Posted by "Owen O'Malley (JIRA)" <ji...@apache.org>.

     [ https://issues.apache.org/jira/browse/HADOOP-2080?page=com.atlassian.jira.plugin.system.issuetabpanels:all-tabpanel ]

Owen O'Malley updated HADOOP-2080:
----------------------------------

    Attachment: hadoop-2080.patch

This patch fixes the checksum file system to use integer math instead of floating point math and includes a test case. It also updates the checksum filesystem to cache the value of bytes per a checksum rather than continually refetching it from the config.

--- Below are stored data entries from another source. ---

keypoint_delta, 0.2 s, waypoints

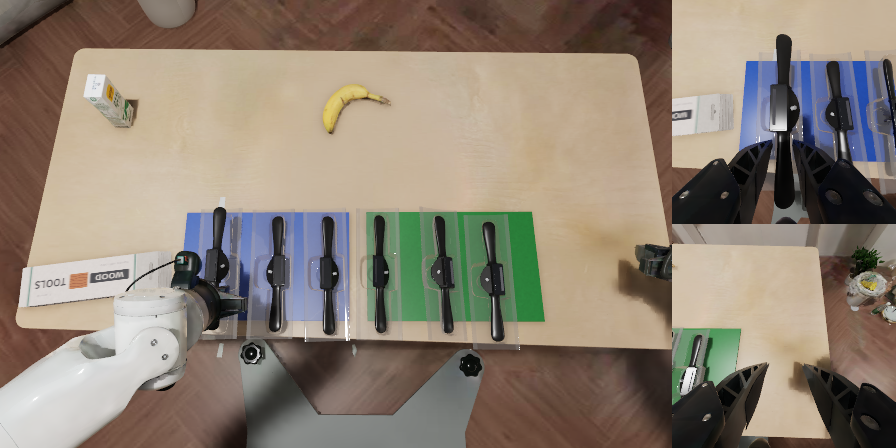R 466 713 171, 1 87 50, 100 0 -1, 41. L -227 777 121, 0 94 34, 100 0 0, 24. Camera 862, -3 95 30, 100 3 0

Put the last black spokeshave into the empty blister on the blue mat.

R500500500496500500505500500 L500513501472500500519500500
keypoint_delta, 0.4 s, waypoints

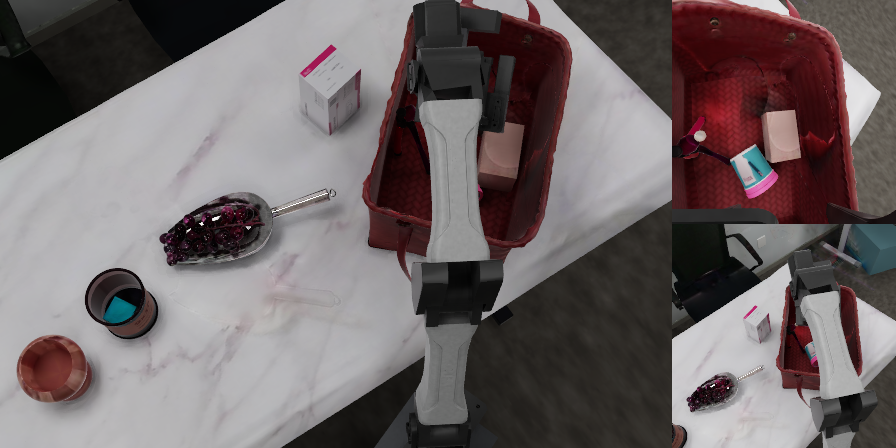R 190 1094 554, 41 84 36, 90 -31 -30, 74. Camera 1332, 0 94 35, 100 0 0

> ChecksumFileSystem checksum file size incorrect.
> ------------------------------------------------
>
>                 Key: HADOOP-2080
>                 URL: https://issues.apache.org/jira/browse/HADOOP-2080
>             Project: Hadoop
>          Issue Type: Bug
>          Components: fs
>    Affects Versions: 0.14.0, 0.14.1, 0.14.2
>         Environment: Sun jdk1.6.0_02 running on Linux CentOS 5
>            Reporter: Richard Lee
>            Priority: Blocker
>             Fix For: 0.15.0
>
>         Attachments: ChecksumFileSystem.java.patch, hadoop-2080.patch, TestInternalFilesystem.java
>
>
> Periodically, reduce tasks hang. When the log for the task is consulted, you see a stacktrace that looks like this:
> 2007-10-18 17:02:04,227 WARN org.apache.hadoop.mapred.ReduceTask: java.io.IOException: Insufficient space
> 	at org.apache.hadoop.fs.InMemoryFileSystem$RawInMemoryFileSystem$InMemoryOutputStream.write(InMemoryFileSystem.java:174)
> 	at org.apache.hadoop.fs.FSDataOutputStream$PositionCache.write(FSDataOutputStream.java:39)
> 	at java.io.DataOutputStream.write(DataOutputStream.java:90)
> 	at java.io.FilterOutputStream.write(FilterOutputStream.java:80)
> 	at org.apache.hadoop.fs.ChecksumFileSystem$ChecksumFSOutputSummer.writeChunk(ChecksumFileSystem.java:326)
> 	at org.apache.hadoop.fs.FSOutputSummer.writeChecksumChunk(FSOutputSummer.java:140)
> 	at org.apache.hadoop.fs.FSOutputSummer.flushBuffer(FSOutputSummer.java:122)
> 	at org.apache.hadoop.fs.ChecksumFileSystem$ChecksumFSOutputSummer.close(ChecksumFileSystem.java:310)
> 	at org.apache.hadoop.fs.FSDataOutputStream$PositionCache.close(FSDataOutputStream.java:49)
> 	at org.apache.hadoop.fs.FSDataOutputStream.close(FSDataOutputStream.java:64)
> 	at org.apache.hadoop.mapred.MapOutputLocation.getFile(MapOutputLocation.java:253)
> 	at org.apache.hadoop.mapred.ReduceTask$ReduceCopier$MapOutputCopier.copyOutput(ReduceTask.java:685)
> 	at org.apache.hadoop.mapred.ReduceTask$ReduceCopier$MapOutputCopier.run(ReduceTask.java:637)
> The problem stems from a miscalculation of the checksum file created in the InMemoryFileSystem associated with the data being copied from a completed mapper task to the reducer task.
> The method used for calculating checksum file size is the following (ChecksumFileSystem:318):
> ((long)(Math.ceil((float)size/bytesPerSum)) + 1) * 4 + CHECKSUM_VERSION.length;
> The issue here is the cast to float.  Floating point numbers have only 24 bits of precision, thus will return short values on any size over 0x1000000.  The fix is to replace this calculation with something that doesn't cast to float.
> (((size+1)/bytesPerSum) + 2) * 4 + CHECKSUM_VERSION.length

-- 
This message is automatically generated by JIRA.
-
You can reply to this email to add a comment to the issue online.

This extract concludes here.